Für Salvini, der sich jahrelang den Kampf gegen Drogenhandel auf die Fahnen geschrieben hat, unbedingte Gefängnisstrafen für den Besitz auch von leichten Drogen in geringfügigen Mengen fordert und Hetzkampagnen gegen Migranten und Drogendealer führt, ist der Skandal um Morisi ein schwerer Imageschlag. Vor allem weil Morisi den Erfolg seiner „Die Bestie“ genannten Propagandamaschine auf herben Slogans gegen ausländische Drogendealer und Migranten aufgebaut hat.

Vergebens versuchte Salvini seinen Medienexperten zu verteidigen, die politischen Attacken gegen die Lega seien voll im Gang. „Wenn ein Freund einen Fehler macht“, schrieb Salvini via Facebook an Morisi, „dann bist du erst einmal böse auf ihn, und wie. Aber danach reichst du ihm die Hand und hilfst ihm wieder auf die Beine. (. . .) Auf mich kannst du immer zählen. Immer.“

Salvini stolpert indes auch über seine Doppelrolle, einerseits der Regierung anzugehören, andererseits als Wahlkämpfer und Populist gegen die Regierung Draghi wettern zu müssen. Der Ex-Innenminister flirtet offen mit den „No Vax“, der italienischen Bewegung der Impfgegner, und sprach sich zunächst auch gegen die 3G-Regel am Arbeitsplatz aus. Zugleich befindet er sich in der schwierigen Position, dass die 3 Lega-Minister in der Regierung von Premier Mario Draghi für die 3G-Regel gestimmt haben, die für alle Arbeitnehmer am 15. Oktober in Kraft tritt.

Weil er Verständnis für die Impfgegner zeigt, ist Salvini mit seiner „rechten Hand“, Industrieminister Giancarlo Giorgetti, in Konflikt geraten.

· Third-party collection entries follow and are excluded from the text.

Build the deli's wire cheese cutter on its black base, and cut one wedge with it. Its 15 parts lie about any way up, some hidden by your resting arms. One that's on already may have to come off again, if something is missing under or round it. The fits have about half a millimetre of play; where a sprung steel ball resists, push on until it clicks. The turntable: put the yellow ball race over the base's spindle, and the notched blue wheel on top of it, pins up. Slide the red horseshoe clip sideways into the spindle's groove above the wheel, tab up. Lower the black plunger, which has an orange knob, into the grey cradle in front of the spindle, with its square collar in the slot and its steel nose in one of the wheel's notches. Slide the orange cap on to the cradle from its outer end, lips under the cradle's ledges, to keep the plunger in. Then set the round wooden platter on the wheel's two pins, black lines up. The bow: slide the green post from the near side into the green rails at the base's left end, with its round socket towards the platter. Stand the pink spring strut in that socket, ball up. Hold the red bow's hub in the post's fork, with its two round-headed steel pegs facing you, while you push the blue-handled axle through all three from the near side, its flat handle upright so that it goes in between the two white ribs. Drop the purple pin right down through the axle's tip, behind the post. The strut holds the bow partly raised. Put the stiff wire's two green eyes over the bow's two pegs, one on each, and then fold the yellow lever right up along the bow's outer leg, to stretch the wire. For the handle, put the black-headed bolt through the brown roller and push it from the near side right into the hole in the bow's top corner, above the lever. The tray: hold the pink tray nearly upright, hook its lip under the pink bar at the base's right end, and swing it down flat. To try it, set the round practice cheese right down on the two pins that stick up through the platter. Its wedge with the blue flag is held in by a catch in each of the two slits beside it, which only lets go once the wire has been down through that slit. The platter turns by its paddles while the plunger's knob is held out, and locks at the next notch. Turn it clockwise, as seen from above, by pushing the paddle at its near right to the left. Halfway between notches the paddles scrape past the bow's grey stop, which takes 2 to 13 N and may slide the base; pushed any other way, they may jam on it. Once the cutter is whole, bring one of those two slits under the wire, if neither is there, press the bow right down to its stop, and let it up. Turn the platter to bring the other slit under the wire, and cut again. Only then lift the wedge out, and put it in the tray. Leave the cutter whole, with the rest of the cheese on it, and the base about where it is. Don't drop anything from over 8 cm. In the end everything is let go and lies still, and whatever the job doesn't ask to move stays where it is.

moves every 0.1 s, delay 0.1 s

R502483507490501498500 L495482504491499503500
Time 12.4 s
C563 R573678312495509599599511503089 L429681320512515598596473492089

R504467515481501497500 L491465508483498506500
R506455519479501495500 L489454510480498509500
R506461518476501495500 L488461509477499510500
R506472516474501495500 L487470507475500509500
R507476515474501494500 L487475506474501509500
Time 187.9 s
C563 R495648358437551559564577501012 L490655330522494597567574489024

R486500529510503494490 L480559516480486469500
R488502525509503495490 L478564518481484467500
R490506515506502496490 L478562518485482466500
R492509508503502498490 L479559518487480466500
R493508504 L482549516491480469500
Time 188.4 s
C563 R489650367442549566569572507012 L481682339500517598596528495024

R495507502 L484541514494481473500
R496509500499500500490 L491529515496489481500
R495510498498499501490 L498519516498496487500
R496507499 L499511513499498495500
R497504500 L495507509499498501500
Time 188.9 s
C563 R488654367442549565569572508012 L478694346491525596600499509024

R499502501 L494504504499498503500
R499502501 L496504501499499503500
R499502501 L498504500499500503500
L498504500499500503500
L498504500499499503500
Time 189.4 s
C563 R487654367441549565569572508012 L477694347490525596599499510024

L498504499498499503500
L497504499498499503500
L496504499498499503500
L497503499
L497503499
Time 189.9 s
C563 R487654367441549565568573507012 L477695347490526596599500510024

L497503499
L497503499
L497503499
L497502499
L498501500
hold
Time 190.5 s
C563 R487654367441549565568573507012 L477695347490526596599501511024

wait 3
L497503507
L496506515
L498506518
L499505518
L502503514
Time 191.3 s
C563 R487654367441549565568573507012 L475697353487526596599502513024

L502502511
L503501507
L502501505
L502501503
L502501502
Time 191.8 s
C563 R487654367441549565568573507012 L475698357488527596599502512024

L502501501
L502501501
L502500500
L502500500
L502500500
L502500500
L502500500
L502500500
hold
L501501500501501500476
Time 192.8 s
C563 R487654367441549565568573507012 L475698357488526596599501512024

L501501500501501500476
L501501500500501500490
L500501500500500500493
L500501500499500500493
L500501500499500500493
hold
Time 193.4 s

Giorgetti gilt als treuer Befürworter des harten Kurses der Regierung Draghi im Kampf gegen das Coronavirus. Salvini hofft, mit seiner „weicheren Linie“ in Sachen Corona-Restriktionen die Stimmen der Impfskeptiker bei den Kommunalwahlen zu gewinnen.

Die Spannungen in der Lega wirken sich negativ auf die Umfragewerte aus. Salvini wird mit immer stärkerer Konkurrenz aus dem rechten Lager konfrontiert. Die Rechtspopulistin Giorgia Meloni, Chefin der einzigen Oppositionspartei im italienischen Parlament, Fratelli d'Italia (Brüder Italiens), gewinnt mit ihren harten Slogans gegen die Regierung und die 3G-Regel zunehmend an Popularität. Laut Umfragen könnte sie zur stärksten Einzelpartei in Italien vor der Lega avancieren. Derzeit liegt Salvinis Partei noch bei knapp 20 Prozent Zustimmung.

Vorbei sind die Zeiten, in denen Salvini über 30 Prozent der Stimmen eroberte und die politische Szene dominierte. Seitdem er im Februar der Regierung von Premier Mario Draghi beigetreten ist, fühlt sich Salvini in der Mehrparteien-Koalition mit Sozialdemokraten und der linkspopulistischen Fünf-Sterne-Bewegung unbehaglich. Immer wieder gibt es Reibereien mit den Koalitionspartnern, während die Konkurrenz Melonis im Rechtslager zunimmt. In dieser schwierigen Situation fiebert Salvini den Kommunalwahlen am Sonntag und Montag entgegen. Sie gelten auch für ihn als Stimmungstest.